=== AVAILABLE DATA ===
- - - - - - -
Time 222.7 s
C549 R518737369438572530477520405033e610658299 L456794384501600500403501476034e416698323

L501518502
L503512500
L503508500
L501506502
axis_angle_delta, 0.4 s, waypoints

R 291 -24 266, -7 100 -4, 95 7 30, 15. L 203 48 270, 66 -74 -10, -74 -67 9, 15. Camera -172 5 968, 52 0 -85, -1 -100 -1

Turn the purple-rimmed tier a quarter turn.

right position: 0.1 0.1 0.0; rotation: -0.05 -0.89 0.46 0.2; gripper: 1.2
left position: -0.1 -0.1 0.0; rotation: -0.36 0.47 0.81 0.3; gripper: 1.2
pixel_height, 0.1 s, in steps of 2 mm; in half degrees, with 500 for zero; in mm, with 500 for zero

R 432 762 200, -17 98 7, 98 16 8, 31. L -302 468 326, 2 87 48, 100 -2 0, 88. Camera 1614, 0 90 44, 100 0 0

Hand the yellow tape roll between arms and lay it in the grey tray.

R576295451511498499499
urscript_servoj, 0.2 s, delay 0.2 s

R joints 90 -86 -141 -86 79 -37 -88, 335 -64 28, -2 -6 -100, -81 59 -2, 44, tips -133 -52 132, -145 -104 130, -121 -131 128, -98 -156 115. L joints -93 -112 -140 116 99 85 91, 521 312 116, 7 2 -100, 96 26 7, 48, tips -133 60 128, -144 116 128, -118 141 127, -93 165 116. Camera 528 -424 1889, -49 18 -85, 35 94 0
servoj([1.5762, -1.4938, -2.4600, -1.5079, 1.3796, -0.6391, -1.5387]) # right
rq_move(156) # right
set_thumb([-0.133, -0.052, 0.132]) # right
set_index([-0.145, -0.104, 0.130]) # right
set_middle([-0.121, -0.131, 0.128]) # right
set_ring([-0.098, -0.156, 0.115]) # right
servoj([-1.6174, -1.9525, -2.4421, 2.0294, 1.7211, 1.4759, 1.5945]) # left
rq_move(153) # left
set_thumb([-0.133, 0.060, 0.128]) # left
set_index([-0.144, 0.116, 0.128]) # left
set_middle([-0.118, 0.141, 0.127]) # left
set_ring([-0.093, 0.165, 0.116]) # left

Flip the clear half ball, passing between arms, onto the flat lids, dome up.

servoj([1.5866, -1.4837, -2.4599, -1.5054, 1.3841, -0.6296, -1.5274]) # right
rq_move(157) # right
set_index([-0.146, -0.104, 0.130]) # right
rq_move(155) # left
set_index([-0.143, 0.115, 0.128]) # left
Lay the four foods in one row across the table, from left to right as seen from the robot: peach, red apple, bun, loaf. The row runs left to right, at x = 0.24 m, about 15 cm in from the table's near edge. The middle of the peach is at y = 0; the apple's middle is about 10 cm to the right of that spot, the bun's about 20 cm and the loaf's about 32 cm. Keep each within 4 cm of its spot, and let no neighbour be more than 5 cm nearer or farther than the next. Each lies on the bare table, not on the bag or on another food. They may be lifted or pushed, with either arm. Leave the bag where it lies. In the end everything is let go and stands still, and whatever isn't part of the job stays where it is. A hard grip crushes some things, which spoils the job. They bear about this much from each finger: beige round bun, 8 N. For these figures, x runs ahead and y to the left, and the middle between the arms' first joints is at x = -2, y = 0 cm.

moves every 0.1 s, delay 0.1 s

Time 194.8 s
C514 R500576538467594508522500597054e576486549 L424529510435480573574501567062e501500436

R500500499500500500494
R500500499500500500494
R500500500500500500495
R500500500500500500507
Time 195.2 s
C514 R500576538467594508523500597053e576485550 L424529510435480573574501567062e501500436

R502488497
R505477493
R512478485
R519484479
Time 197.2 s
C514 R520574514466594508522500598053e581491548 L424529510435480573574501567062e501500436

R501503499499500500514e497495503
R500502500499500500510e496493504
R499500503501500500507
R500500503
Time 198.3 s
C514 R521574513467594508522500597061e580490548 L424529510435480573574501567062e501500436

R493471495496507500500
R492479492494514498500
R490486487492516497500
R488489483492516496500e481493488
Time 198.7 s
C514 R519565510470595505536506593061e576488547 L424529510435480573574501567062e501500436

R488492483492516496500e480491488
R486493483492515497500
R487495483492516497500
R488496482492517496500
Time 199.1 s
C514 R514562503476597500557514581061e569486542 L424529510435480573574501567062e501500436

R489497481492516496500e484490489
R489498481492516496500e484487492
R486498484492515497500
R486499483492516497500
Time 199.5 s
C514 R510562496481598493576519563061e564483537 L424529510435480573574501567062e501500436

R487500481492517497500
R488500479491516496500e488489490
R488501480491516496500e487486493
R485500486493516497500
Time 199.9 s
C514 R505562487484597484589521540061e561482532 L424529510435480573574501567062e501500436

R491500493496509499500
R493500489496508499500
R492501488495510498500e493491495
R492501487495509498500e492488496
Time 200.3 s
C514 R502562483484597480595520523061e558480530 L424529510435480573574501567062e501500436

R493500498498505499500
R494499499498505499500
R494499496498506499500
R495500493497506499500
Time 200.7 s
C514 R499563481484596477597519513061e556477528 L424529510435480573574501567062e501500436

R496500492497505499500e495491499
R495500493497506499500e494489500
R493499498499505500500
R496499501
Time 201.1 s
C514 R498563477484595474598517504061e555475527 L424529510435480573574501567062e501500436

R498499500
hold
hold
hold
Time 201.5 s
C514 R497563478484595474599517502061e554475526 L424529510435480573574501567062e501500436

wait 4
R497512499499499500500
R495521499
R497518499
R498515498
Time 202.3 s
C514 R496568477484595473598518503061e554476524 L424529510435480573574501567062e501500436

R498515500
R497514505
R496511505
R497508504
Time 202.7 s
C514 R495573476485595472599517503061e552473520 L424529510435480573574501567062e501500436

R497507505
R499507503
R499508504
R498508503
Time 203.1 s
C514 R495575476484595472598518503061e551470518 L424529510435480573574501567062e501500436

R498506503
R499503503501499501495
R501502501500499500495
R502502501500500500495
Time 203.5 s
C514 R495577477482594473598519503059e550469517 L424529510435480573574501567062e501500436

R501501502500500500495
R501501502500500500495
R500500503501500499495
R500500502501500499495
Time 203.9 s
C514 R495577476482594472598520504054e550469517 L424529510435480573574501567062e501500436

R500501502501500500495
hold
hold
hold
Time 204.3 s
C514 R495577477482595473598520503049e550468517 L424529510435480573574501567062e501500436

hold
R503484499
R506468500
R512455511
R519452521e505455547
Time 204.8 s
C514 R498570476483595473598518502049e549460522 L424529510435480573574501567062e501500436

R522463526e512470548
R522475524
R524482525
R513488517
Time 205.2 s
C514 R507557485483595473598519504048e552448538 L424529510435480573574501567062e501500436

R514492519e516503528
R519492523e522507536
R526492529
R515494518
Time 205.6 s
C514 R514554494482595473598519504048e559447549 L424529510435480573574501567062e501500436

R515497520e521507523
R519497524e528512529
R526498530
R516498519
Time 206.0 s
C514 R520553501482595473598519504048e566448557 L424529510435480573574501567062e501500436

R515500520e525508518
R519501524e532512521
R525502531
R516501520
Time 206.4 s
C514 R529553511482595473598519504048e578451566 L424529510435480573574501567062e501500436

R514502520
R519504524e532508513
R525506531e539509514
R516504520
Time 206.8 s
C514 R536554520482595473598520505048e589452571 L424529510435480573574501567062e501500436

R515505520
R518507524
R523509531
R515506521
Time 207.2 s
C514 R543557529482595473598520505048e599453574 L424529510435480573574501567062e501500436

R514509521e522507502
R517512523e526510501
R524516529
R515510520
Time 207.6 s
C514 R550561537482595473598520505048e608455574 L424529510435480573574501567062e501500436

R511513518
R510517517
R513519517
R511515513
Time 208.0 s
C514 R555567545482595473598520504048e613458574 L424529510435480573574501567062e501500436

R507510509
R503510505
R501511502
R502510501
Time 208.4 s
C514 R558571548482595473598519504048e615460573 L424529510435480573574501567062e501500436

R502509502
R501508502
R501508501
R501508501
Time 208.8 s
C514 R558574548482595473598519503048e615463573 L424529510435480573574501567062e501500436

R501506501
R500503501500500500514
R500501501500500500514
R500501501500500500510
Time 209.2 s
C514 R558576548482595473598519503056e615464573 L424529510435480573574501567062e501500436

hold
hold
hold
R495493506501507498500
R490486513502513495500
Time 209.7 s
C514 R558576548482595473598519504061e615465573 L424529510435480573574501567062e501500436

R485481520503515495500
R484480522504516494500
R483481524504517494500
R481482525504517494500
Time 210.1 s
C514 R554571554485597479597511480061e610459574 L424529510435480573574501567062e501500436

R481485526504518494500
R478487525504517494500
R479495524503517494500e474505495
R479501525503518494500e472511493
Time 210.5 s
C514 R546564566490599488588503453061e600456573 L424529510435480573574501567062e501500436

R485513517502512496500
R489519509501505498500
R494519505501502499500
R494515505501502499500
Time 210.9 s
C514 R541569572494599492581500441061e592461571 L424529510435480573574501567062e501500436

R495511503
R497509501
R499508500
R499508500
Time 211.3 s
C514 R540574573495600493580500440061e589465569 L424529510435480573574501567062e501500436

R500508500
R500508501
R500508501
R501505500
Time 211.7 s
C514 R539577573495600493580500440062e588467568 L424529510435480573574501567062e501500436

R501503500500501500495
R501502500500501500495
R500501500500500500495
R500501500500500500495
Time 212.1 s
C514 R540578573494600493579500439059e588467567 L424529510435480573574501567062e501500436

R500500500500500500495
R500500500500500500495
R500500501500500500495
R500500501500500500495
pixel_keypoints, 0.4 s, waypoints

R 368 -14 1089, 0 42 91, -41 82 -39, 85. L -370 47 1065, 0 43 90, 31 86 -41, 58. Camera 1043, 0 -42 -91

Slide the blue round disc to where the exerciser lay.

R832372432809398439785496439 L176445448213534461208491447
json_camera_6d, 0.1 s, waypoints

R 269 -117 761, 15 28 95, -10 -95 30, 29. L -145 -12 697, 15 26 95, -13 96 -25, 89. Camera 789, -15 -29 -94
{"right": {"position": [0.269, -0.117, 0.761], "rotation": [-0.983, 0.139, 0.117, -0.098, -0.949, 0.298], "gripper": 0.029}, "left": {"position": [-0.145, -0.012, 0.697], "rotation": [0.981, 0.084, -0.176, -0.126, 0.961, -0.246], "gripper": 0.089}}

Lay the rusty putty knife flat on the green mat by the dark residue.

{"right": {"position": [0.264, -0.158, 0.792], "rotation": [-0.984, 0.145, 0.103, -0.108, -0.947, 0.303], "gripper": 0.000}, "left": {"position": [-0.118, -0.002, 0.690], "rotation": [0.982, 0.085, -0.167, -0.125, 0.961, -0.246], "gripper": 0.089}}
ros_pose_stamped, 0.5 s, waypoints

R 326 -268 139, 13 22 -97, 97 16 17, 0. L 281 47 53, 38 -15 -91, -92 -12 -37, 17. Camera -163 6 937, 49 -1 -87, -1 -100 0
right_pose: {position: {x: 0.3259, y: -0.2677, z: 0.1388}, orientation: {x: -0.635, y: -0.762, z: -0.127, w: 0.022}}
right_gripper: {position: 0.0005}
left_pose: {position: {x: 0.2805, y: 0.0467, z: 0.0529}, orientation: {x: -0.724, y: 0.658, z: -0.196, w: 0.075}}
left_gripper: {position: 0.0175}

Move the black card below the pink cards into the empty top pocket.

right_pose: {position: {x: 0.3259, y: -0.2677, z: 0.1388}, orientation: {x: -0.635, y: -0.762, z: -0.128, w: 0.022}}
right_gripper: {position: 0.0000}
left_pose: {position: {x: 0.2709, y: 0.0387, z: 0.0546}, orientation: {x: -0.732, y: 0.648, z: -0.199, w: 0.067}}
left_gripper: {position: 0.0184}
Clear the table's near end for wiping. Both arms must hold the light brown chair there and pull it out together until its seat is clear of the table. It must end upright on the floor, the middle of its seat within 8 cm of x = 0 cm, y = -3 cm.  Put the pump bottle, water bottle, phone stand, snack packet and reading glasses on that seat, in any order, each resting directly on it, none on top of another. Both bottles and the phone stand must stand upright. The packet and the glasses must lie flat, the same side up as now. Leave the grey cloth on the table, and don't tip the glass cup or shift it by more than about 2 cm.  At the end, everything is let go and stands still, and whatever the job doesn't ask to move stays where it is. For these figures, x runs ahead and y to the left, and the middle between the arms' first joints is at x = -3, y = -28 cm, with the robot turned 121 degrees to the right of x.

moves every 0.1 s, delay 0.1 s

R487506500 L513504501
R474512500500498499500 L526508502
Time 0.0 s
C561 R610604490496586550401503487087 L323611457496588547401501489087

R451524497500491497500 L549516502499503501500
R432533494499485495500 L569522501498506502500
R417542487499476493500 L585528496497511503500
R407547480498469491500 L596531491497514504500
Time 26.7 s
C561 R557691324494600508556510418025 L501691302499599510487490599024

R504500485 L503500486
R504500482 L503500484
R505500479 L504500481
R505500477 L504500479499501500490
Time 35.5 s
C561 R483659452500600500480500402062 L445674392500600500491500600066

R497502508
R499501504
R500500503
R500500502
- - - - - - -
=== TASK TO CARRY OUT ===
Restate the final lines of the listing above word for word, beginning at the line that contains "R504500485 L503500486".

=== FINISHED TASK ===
R504500485 L503500486
R504500482 L503500484
R505500479 L504500481
R505500477 L504500479499501500490
Time 35.5 s
C561 R483659452500600500480500402062 L445674392500600500491500600066

R497502508
R499501504
R500500503
R500500502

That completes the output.